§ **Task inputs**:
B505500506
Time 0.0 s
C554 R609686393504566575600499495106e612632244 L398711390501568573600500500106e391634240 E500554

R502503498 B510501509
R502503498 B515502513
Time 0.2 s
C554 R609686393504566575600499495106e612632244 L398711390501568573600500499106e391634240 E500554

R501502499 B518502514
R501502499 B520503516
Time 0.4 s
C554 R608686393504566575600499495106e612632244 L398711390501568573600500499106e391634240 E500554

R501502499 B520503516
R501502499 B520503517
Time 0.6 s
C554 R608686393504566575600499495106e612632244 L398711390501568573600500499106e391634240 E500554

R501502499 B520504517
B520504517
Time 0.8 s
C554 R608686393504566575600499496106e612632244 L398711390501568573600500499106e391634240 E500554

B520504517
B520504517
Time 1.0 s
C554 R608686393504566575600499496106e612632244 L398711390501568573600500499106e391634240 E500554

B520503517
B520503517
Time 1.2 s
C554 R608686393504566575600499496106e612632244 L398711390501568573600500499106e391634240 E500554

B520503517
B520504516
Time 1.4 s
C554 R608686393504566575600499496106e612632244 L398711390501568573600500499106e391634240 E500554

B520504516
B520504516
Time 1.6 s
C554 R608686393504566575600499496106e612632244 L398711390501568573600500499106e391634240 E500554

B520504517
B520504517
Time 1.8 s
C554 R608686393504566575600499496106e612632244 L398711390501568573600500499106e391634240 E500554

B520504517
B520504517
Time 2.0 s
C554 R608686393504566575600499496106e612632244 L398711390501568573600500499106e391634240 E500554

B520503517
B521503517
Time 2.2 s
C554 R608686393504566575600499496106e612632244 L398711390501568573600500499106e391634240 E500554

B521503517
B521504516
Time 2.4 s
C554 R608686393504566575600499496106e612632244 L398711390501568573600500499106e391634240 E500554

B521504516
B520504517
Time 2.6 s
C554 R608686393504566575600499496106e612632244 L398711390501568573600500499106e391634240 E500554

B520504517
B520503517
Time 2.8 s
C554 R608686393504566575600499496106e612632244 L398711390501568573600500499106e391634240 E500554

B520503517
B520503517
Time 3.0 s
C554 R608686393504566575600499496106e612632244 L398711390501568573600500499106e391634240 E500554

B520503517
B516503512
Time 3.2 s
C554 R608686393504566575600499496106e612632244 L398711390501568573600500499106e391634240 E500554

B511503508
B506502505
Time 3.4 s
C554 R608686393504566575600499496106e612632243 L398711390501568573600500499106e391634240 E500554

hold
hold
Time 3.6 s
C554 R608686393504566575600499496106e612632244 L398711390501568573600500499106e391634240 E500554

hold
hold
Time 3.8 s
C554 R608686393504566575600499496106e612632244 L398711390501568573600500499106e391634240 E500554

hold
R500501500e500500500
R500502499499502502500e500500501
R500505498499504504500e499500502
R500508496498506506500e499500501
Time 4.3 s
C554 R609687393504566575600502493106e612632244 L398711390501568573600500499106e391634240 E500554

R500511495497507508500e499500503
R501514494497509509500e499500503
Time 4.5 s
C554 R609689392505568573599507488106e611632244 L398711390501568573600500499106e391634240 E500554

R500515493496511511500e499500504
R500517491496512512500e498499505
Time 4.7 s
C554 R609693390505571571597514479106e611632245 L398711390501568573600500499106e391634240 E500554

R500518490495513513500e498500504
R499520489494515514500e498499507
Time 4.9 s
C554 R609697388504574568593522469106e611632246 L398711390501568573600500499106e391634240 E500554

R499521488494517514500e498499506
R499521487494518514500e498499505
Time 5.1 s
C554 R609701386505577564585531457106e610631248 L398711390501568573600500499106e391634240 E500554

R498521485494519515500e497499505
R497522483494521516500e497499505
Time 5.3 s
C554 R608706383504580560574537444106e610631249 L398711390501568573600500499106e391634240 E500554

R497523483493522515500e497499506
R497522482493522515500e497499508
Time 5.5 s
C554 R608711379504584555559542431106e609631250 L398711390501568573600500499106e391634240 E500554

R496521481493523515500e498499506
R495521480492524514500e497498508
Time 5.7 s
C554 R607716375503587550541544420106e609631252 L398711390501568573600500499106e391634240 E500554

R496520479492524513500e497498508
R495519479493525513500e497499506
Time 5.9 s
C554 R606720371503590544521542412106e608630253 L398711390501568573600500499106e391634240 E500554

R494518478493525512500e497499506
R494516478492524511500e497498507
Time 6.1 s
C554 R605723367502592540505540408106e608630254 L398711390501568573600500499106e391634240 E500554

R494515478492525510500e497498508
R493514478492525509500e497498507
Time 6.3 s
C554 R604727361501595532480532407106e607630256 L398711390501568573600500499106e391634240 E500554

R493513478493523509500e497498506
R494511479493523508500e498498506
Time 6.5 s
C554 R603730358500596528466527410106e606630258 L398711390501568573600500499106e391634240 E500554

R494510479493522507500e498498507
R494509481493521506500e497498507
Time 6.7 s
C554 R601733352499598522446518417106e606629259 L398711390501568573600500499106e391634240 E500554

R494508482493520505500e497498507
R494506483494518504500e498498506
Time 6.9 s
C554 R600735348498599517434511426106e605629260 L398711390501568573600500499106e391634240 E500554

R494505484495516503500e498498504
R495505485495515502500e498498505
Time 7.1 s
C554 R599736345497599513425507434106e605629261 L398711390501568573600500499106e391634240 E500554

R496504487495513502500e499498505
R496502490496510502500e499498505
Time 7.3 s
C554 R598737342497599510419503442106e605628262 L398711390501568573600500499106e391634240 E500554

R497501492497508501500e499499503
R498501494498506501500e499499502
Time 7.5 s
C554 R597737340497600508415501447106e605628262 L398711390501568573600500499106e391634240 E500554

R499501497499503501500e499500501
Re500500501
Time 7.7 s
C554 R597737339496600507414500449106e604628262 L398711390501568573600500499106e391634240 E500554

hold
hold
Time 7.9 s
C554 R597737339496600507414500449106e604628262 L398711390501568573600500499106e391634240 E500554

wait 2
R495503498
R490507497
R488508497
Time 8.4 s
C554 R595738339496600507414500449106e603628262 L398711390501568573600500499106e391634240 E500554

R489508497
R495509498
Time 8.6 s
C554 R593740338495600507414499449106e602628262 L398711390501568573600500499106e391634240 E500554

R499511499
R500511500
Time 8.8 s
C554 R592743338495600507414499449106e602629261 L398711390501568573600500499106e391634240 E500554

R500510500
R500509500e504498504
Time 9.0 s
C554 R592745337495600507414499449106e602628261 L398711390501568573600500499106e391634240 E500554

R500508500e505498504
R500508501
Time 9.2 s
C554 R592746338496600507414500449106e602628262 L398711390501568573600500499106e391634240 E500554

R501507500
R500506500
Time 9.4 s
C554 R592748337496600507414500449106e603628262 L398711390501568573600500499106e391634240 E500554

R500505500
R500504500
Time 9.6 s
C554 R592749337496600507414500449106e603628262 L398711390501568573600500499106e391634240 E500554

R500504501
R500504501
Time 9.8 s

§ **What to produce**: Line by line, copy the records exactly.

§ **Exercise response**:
B505500506
Time 0.0 s
C554 R609686393504566575600499495106e612632244 L398711390501568573600500500106e391634240 E500554

R502503498 B510501509
R502503498 B515502513
Time 0.2 s
C554 R609686393504566575600499495106e612632244 L398711390501568573600500499106e391634240 E500554

R501502499 B518502514
R501502499 B520503516
Time 0.4 s
C554 R608686393504566575600499495106e612632244 L398711390501568573600500499106e391634240 E500554

R501502499 B520503516
R501502499 B520503517
Time 0.6 s
C554 R608686393504566575600499495106e612632244 L398711390501568573600500499106e391634240 E500554

R501502499 B520504517
B520504517
Time 0.8 s
C554 R608686393504566575600499496106e612632244 L398711390501568573600500499106e391634240 E500554

B520504517
B520504517
Time 1.0 s
C554 R608686393504566575600499496106e612632244 L398711390501568573600500499106e391634240 E500554

B520503517
B520503517
Time 1.2 s
C554 R608686393504566575600499496106e612632244 L398711390501568573600500499106e391634240 E500554

B520503517
B520504516
Time 1.4 s
C554 R608686393504566575600499496106e612632244 L398711390501568573600500499106e391634240 E500554

B520504516
B520504516
Time 1.6 s
C554 R608686393504566575600499496106e612632244 L398711390501568573600500499106e391634240 E500554

B520504517
B520504517
Time 1.8 s
C554 R608686393504566575600499496106e612632244 L398711390501568573600500499106e391634240 E500554

B520504517
B520504517
Time 2.0 s
C554 R608686393504566575600499496106e612632244 L398711390501568573600500499106e391634240 E500554

B520503517
B521503517
Time 2.2 s
C554 R608686393504566575600499496106e612632244 L398711390501568573600500499106e391634240 E500554

B521503517
B521504516
Time 2.4 s
C554 R608686393504566575600499496106e612632244 L398711390501568573600500499106e391634240 E500554

B521504516
B520504517
Time 2.6 s
C554 R608686393504566575600499496106e612632244 L398711390501568573600500499106e391634240 E500554

B520504517
B520503517
Time 2.8 s
C554 R608686393504566575600499496106e612632244 L398711390501568573600500499106e391634240 E500554

B520503517
B520503517
Time 3.0 s
C554 R608686393504566575600499496106e612632244 L398711390501568573600500499106e391634240 E500554

B520503517
B516503512
Time 3.2 s
C554 R608686393504566575600499496106e612632244 L398711390501568573600500499106e391634240 E500554

B511503508
B506502505
Time 3.4 s
C554 R608686393504566575600499496106e612632243 L398711390501568573600500499106e391634240 E500554

hold
hold
Time 3.6 s
C554 R608686393504566575600499496106e612632244 L398711390501568573600500499106e391634240 E500554

hold
hold
Time 3.8 s
C554 R608686393504566575600499496106e612632244 L398711390501568573600500499106e391634240 E500554

hold
R500501500e500500500
R500502499499502502500e500500501
R500505498499504504500e499500502
R500508496498506506500e499500501
Time 4.3 s
C554 R609687393504566575600502493106e612632244 L398711390501568573600500499106e391634240 E500554

R500511495497507508500e499500503
R501514494497509509500e499500503
Time 4.5 s
C554 R609689392505568573599507488106e611632244 L398711390501568573600500499106e391634240 E500554

R500515493496511511500e499500504
R500517491496512512500e498499505
Time 4.7 s
C554 R609693390505571571597514479106e611632245 L398711390501568573600500499106e391634240 E500554

R500518490495513513500e498500504
R499520489494515514500e498499507
Time 4.9 s
C554 R609697388504574568593522469106e611632246 L398711390501568573600500499106e391634240 E500554

R499521488494517514500e498499506
R499521487494518514500e498499505
Time 5.1 s
C554 R609701386505577564585531457106e610631248 L398711390501568573600500499106e391634240 E500554

R498521485494519515500e497499505
R497522483494521516500e497499505
Time 5.3 s
C554 R608706383504580560574537444106e610631249 L398711390501568573600500499106e391634240 E500554

R497523483493522515500e497499506
R497522482493522515500e497499508
Time 5.5 s
C554 R608711379504584555559542431106e609631250 L398711390501568573600500499106e391634240 E500554

R496521481493523515500e498499506
R495521480492524514500e497498508
Time 5.7 s
C554 R607716375503587550541544420106e609631252 L398711390501568573600500499106e391634240 E500554

R496520479492524513500e497498508
R495519479493525513500e497499506
Time 5.9 s
C554 R606720371503590544521542412106e608630253 L398711390501568573600500499106e391634240 E500554

R494518478493525512500e497499506
R494516478492524511500e497498507
Time 6.1 s
C554 R605723367502592540505540408106e608630254 L398711390501568573600500499106e391634240 E500554

R494515478492525510500e497498508
R493514478492525509500e497498507
Time 6.3 s
C554 R604727361501595532480532407106e607630256 L398711390501568573600500499106e391634240 E500554

R493513478493523509500e497498506
R494511479493523508500e498498506
Time 6.5 s
C554 R603730358500596528466527410106e606630258 L398711390501568573600500499106e391634240 E500554

R494510479493522507500e498498507
R494509481493521506500e497498507
Time 6.7 s
C554 R601733352499598522446518417106e606629259 L398711390501568573600500499106e391634240 E500554

R494508482493520505500e497498507
R494506483494518504500e498498506
Time 6.9 s
C554 R600735348498599517434511426106e605629260 L398711390501568573600500499106e391634240 E500554

R494505484495516503500e498498504
R495505485495515502500e498498505
Time 7.1 s
C554 R599736345497599513425507434106e605629261 L398711390501568573600500499106e391634240 E500554

R496504487495513502500e499498505
R496502490496510502500e499498505
Time 7.3 s
C554 R598737342497599510419503442106e605628262 L398711390501568573600500499106e391634240 E500554

R497501492497508501500e499499503
R498501494498506501500e499499502
Time 7.5 s
C554 R597737340497600508415501447106e605628262 L398711390501568573600500499106e391634240 E500554

R499501497499503501500e499500501
Re500500501
Time 7.7 s
C554 R597737339496600507414500449106e604628262 L398711390501568573600500499106e391634240 E500554

hold
hold
Time 7.9 s
C554 R597737339496600507414500449106e604628262 L398711390501568573600500499106e391634240 E500554

wait 2
R495503498
R490507497
R488508497
Time 8.4 s
C554 R595738339496600507414500449106e603628262 L398711390501568573600500499106e391634240 E500554

R489508497
R495509498
Time 8.6 s
C554 R593740338495600507414499449106e602628262 L398711390501568573600500499106e391634240 E500554

R499511499
R500511500
Time 8.8 s
C554 R592743338495600507414499449106e602629261 L398711390501568573600500499106e391634240 E500554

R500510500
R500509500e504498504
Time 9.0 s
C554 R592745337495600507414499449106e602628261 L398711390501568573600500499106e391634240 E500554

R500508500e505498504
R500508501
Time 9.2 s
C554 R592746338496600507414500449106e602628262 L398711390501568573600500499106e391634240 E500554

R501507500
R500506500
Time 9.4 s
C554 R592748337496600507414500449106e603628262 L398711390501568573600500499106e391634240 E500554

R500505500
R500504500
Time 9.6 s
C554 R592749337496600507414500449106e603628262 L398711390501568573600500499106e391634240 E500554

R500504501
R500504501
Time 9.8 s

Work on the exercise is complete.